Could you expand, with any suggested reading, on this quote:
“Generally, in-context learning does not perform as well as finetuning for certain tasks or specific datasets since it relies on the pretrained model’s ability to generalize from its training data without further adapting its parameters for the particular task at hand.”
Separately, ReFT is probably an improvement on prefix based approaches. It involves adding trainable low rank representations to hidden layer features.
Sure, I'm happy to elaborate more. Or, maybe it's even easier to explain with a concrete example. Suppose you want to implement a model that predicts whether an email is spam or not. If you take a pretrained LLM and finetune it on a large, labeled spam dataset (as a binary classifier to predict spam/not-spam), that LLM will likely be more accurate than the pretrained LLM via in-context learning. (I am currently implementing this finetuning in chapter 6 of my Build a Large Language Model from Scratch book.)
Let me know if you have any follow-up concerns or questions. Also, thanks for sharing the ReFT paper reference ("ReFT: Reasoning with Reinforced Fine-Tuning" https://arxiv.org/abs/2401.08967 if others are curious). This might be an interesting candidate for a from-scratch implementation some time!
Thanks, that's a helpful example.
Digging further, I'm curious why? Why is it that fine-tuning might be better than putting that data in the prompt?
Perhaps the key difference is simply that fine-tuning will minimise the cross-entropy loss on the the examples, whereas adding the examples to the prompt cannot? As such, the "prompt only" model can only be directed towards a certain part of its statistical distribution. Its statistical distribution itself cannot be changed by the prompt.
I'd say that's because available models have usually not a) explicitly been trained on a target task and b) seeing a large(r) number of examples during finetuning helps focusing the model.

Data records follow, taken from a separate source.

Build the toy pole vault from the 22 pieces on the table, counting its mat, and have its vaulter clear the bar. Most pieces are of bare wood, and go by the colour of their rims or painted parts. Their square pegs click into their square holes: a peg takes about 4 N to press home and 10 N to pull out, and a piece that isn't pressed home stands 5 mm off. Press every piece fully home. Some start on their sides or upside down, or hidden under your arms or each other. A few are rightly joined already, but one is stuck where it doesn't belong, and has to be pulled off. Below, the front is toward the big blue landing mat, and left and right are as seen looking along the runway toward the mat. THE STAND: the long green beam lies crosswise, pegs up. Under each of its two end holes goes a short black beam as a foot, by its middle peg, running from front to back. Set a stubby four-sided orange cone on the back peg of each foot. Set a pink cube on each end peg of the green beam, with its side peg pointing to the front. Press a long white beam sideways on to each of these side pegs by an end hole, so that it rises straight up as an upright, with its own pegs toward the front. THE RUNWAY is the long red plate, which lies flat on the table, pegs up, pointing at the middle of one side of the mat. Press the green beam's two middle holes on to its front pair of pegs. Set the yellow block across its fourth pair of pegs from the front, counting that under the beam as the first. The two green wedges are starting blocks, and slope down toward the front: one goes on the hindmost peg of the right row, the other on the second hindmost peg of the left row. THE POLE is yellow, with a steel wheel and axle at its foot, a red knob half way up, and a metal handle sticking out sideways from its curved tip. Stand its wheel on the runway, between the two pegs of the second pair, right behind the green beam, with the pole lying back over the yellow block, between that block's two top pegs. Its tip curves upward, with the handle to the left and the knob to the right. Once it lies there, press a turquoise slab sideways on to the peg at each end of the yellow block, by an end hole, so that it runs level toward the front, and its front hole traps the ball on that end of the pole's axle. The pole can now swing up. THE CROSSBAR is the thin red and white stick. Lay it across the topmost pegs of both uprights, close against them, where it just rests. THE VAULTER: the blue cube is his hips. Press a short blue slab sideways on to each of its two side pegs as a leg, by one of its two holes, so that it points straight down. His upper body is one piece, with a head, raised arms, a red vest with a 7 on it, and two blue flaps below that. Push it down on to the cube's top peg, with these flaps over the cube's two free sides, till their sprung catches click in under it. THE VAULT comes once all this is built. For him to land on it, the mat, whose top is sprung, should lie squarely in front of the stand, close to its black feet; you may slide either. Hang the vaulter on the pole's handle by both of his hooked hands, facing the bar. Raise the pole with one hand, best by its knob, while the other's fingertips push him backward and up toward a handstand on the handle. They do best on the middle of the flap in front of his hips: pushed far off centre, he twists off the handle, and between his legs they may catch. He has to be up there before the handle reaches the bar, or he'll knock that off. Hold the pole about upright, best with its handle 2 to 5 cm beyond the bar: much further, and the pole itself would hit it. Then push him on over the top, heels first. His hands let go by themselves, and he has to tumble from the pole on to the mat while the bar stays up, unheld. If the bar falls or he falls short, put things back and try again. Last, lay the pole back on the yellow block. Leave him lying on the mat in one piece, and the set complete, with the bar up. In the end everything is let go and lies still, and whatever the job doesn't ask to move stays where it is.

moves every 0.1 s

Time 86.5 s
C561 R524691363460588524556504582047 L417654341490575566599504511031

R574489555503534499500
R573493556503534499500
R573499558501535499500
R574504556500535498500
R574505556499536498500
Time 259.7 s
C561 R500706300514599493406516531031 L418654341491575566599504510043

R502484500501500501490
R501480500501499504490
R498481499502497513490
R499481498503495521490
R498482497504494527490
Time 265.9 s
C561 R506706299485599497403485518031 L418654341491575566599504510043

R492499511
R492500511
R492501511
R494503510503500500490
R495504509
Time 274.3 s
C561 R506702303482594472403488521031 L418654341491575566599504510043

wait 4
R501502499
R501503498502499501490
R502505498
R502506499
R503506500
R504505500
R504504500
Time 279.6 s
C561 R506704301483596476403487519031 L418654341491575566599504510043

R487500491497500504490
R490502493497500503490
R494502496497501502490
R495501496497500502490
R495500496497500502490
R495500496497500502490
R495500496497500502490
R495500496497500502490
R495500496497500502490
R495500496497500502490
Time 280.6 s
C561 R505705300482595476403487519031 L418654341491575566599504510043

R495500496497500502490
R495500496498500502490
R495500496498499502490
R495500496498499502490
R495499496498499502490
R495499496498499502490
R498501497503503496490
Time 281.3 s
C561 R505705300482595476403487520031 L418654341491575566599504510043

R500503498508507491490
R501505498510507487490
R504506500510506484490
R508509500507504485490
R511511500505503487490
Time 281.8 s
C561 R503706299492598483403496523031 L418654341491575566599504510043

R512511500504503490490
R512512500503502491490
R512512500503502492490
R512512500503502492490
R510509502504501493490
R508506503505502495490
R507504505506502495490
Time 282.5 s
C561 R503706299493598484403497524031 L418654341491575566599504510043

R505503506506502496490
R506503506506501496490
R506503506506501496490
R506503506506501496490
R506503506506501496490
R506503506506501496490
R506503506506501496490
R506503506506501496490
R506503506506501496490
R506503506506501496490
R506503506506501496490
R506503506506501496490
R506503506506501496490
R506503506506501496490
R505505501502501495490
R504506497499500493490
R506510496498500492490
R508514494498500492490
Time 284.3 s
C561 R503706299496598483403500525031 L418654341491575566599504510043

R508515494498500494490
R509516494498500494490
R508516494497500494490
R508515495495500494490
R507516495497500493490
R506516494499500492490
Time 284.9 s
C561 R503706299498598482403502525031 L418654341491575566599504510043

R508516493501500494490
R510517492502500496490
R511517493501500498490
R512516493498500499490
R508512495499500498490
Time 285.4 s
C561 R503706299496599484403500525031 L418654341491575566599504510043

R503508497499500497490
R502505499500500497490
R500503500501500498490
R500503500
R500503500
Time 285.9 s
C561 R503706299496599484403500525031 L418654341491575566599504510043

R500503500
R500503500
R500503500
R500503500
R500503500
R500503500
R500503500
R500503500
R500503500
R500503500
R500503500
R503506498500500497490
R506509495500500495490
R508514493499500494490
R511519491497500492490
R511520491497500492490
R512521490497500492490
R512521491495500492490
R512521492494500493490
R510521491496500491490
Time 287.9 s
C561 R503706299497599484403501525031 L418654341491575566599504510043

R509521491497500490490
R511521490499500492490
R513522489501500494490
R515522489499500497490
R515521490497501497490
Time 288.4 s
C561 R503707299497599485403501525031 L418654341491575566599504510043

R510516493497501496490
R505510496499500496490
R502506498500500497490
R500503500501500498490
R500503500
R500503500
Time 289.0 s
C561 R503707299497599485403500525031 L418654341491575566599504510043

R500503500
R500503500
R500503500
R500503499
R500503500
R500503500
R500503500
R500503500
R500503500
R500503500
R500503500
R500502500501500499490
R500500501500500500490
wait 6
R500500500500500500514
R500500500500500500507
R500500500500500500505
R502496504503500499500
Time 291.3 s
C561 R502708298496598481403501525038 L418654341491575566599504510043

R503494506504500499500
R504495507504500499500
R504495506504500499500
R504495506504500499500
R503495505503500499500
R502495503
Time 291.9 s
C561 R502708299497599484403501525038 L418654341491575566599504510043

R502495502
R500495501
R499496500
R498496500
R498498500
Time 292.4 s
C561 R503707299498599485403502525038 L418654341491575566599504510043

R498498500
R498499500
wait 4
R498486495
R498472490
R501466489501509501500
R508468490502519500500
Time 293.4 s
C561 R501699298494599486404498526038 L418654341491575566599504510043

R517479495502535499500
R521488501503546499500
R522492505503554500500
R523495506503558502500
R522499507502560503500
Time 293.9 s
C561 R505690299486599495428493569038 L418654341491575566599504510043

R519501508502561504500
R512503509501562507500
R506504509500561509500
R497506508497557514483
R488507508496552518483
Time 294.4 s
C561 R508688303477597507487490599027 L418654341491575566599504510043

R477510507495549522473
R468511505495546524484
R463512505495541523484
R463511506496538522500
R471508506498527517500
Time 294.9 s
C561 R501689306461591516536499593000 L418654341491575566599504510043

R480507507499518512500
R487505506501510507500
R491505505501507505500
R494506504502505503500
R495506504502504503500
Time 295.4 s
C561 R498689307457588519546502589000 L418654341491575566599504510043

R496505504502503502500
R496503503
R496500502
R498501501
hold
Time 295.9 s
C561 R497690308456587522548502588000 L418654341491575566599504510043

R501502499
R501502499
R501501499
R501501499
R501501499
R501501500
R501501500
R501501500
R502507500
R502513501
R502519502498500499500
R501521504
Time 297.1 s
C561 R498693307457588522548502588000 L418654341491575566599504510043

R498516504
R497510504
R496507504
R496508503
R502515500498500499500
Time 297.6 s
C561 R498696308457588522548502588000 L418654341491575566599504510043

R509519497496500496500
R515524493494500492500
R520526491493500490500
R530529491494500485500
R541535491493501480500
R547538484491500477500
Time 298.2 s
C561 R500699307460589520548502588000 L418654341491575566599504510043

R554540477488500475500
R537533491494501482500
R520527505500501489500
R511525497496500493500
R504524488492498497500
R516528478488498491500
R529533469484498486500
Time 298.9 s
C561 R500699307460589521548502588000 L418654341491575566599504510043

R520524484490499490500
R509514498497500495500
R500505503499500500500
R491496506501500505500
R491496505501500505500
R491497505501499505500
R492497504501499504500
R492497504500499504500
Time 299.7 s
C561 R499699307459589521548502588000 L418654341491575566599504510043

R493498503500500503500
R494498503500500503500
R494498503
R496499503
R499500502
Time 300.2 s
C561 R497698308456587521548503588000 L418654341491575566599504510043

And yes, like you said, this involves the weight changes.
Btw. here are some experiments finetuning a gpt-2 model for classification if you are interested: https://github.com/rasbt/LLMs-from-scratch/tree/main/ch06/02_bonus_additional-experiments
Another great article! I loved the vast topics covered and the clear way of describing them! Keep it up!!
Wanted to point out the the link to the RAG examples is broken.
Ref:
> Interested readers can find code examples illustrating LLM Indexing and retrieval augmented generation here.
Might want to update it to:
https://github.com/rasbt/MachineLearning-QandAI-book/tree/main/supplementary/q18-using-llms/03_retrieval-augmented-generation
Thanks for the note, just update the link!
Looks like a typo here
> ΔW=WAWB, where WA ∈ ℝA×h and WA ∈ ℝh×B.
Should be WB ∈ ℝh×B. instead I guess.
Also could you talk more about reward model in RLHF? What that model is composed of how it is used to fine tune a base model?